Superluminal-like magnon propagation in antiferromagnetic NiO at nanoscale distances

Magnon-mediated angular-momentum flow in antiferromagnets may become a design element for energy-efficient, low-dissipation and high-speed spintronic devices(1,2). Owing to their low energy dissipation, antiferromagnetic magnons can propagate over micrometre distances(3). However, direct observation of their high-speed propagation has been elusive due to the lack of sufficiently fast probes(2). Here we measure the antiferromagnetic magnon propagation in the time domain at the nanoscale (<= 50 nm) with optical-driven terahertz emission. In non-magnetic-Bi2Te3/antiferromagnetic-insulator-NiO/ferromagnetic-Co trilayers, we observe a magnon velocity of similar to 650 km s(-1) in the NiO layer. This velocity far exceeds previous estimations of the maximum magnon group velocity of similar to 40 km s(-1), which were based on the magnon dispersion measurements of NiO using inelastic neutron scattering(4,5). Our theory suggests that for magnon propagation at the nanoscale, a finite damping makes the dispersion anomalous for small magnon wavenumbers and yields a superluminal-like magnon velocity.

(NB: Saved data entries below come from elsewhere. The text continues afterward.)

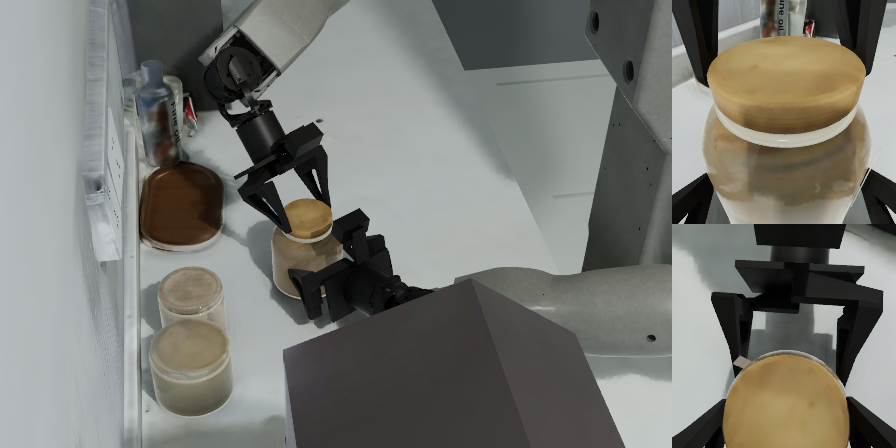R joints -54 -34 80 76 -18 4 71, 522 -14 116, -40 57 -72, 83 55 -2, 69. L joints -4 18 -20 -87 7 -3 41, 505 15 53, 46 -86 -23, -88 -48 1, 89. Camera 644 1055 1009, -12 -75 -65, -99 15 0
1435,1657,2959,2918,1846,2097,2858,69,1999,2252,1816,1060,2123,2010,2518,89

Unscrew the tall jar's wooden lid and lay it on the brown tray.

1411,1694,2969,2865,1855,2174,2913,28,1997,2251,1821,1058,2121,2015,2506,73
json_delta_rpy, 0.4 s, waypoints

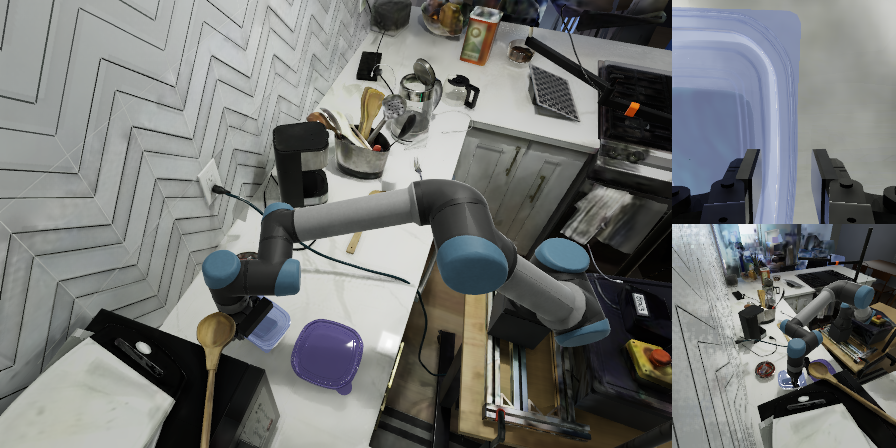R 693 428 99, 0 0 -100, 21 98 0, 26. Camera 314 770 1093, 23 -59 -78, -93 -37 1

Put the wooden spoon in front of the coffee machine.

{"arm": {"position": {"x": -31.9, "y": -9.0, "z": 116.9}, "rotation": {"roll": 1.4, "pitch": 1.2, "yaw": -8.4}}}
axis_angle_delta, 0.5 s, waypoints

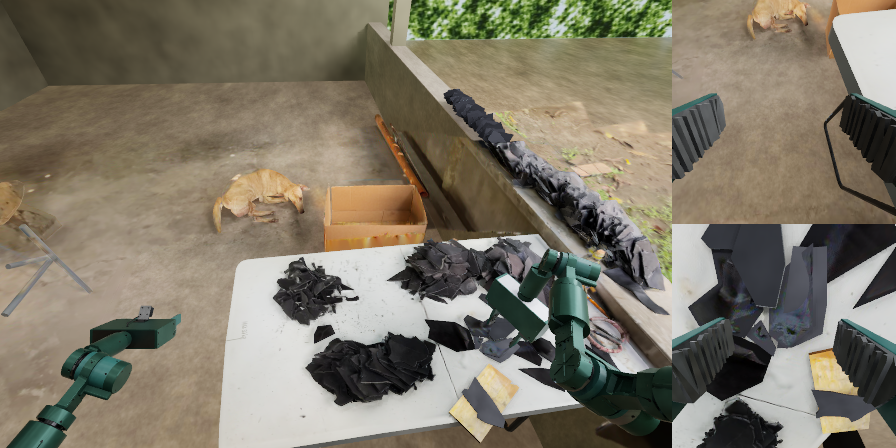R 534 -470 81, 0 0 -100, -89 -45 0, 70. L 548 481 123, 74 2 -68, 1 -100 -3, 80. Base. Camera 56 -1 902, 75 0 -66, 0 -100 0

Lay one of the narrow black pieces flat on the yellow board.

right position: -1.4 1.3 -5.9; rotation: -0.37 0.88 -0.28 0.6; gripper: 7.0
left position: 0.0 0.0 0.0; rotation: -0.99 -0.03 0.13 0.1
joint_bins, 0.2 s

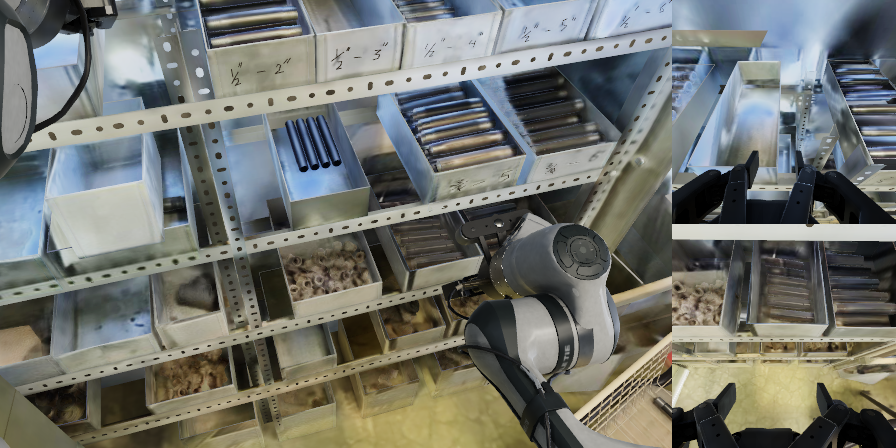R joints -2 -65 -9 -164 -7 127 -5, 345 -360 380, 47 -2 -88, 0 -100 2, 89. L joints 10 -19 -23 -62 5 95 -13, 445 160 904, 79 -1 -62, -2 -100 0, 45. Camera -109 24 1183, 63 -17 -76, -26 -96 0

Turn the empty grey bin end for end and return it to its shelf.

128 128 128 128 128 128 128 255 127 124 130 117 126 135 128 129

Given the generality of finite dissipation in materials, our results strengthen the prospects of ultrafast nanodevices using antiferromagnetic magnons.

Automated summary

The research demonstrates that magnon-mediated angular-momentum flow in antiferromagnets can be an efficient design element for energy-efficient, low-dissipation, and high-speed spintronic devices. It shows that antiferromagnetic magnons can propagate over micrometre distances with a superluminal-like velocity at the nanoscale. This suggests potential prospects for ultrafast nanodevices using antiferromagnetic magnons due to the generalities of finite dissipation in materials.